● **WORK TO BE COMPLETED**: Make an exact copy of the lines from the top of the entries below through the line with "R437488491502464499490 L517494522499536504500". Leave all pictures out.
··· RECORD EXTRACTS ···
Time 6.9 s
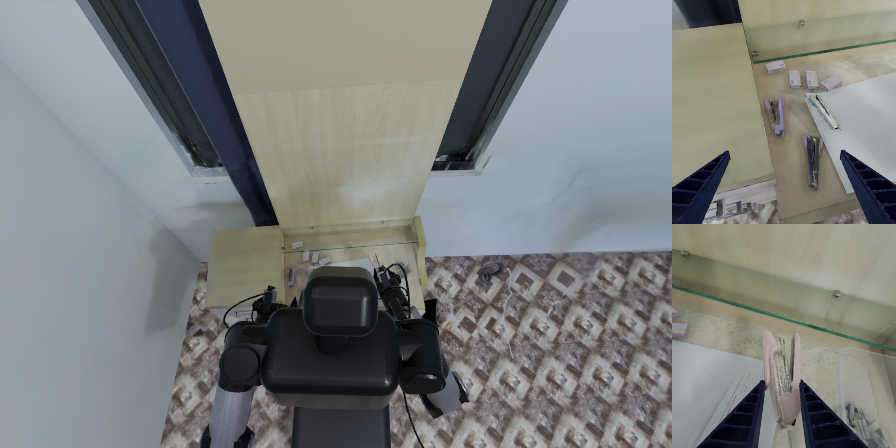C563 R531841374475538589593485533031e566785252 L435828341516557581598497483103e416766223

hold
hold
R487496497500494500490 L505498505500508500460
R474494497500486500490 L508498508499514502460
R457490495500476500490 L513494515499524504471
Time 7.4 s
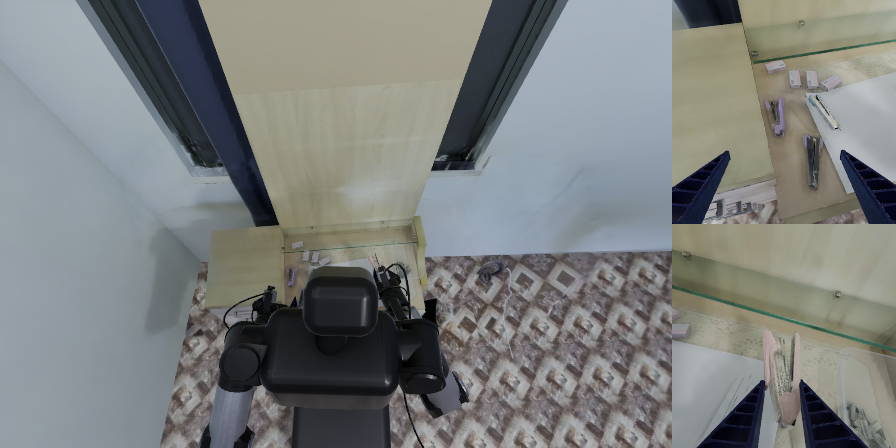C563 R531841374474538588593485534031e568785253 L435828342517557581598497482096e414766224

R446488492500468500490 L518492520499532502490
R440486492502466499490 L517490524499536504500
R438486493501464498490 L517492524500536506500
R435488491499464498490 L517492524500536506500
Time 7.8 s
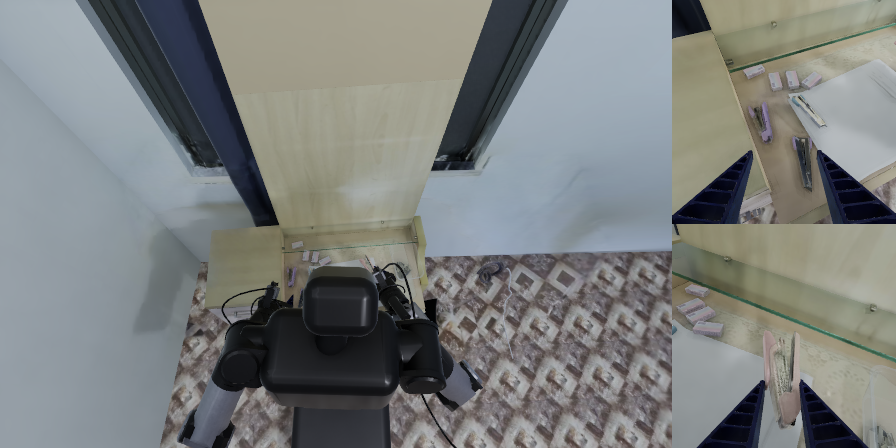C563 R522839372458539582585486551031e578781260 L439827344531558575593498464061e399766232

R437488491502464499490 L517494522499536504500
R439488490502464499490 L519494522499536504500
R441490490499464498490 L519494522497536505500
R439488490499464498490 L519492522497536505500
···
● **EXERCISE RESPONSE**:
Time 6.9 s
C563 R531841374475538589593485533031e566785252 L435828341516557581598497483103e416766223

hold
hold
R487496497500494500490 L505498505500508500460
R474494497500486500490 L508498508499514502460
R457490495500476500490 L513494515499524504471
Time 7.4 s
C563 R531841374474538588593485534031e568785253 L435828342517557581598497482096e414766224

R446488492500468500490 L518492520499532502490
R440486492502466499490 L517490524499536504500
R438486493501464498490 L517492524500536506500
R435488491499464498490 L517492524500536506500
Time 7.8 s
C563 R522839372458539582585486551031e578781260 L439827344531558575593498464061e399766232

R437488491502464499490 L517494522499536504500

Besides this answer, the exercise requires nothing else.